Overview of Pprof
pprof is a tool that comes with Go’s standard library and is used for collecting and viewing profiling data. It can collect different types of profiles including:
- CPU Profile: Measures where the program spends most of its time.
 - Memory Profile: Measures the amount of memory allocated and retained.
 - Block Profile: Measures where the program spends time waiting for synchronization primitives.
 - Mutex Profile: Measures contention on mutexes.
 
Setting Up pprof
To use pprof, you need to import the net/http/pprof package and set up HTTP server to serve the profiling data.

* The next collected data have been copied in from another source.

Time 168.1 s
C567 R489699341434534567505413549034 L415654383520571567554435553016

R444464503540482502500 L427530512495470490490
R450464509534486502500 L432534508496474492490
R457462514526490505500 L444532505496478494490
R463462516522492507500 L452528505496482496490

Step 1: Import the pprof Package
import (
    "net/http"
    _ "net/http/pprof" // This blank import enables the HTTP endpoints for `pprof`
)
Step 2: Start the HTTP Server
func main() {
    go func() {
        // The ListenAndServe function starts the HTTP server. It never returns.
        // We use `log.Fatal` here to ensure that the program will exit if the server fails to start.
        log.Fatal(http.ListenAndServe("localhost:6060", nil))
    }()
    
    // Your application logic here...
}
Writing Code to Profile
For demonstration, we’ll use a CPU-intensive function.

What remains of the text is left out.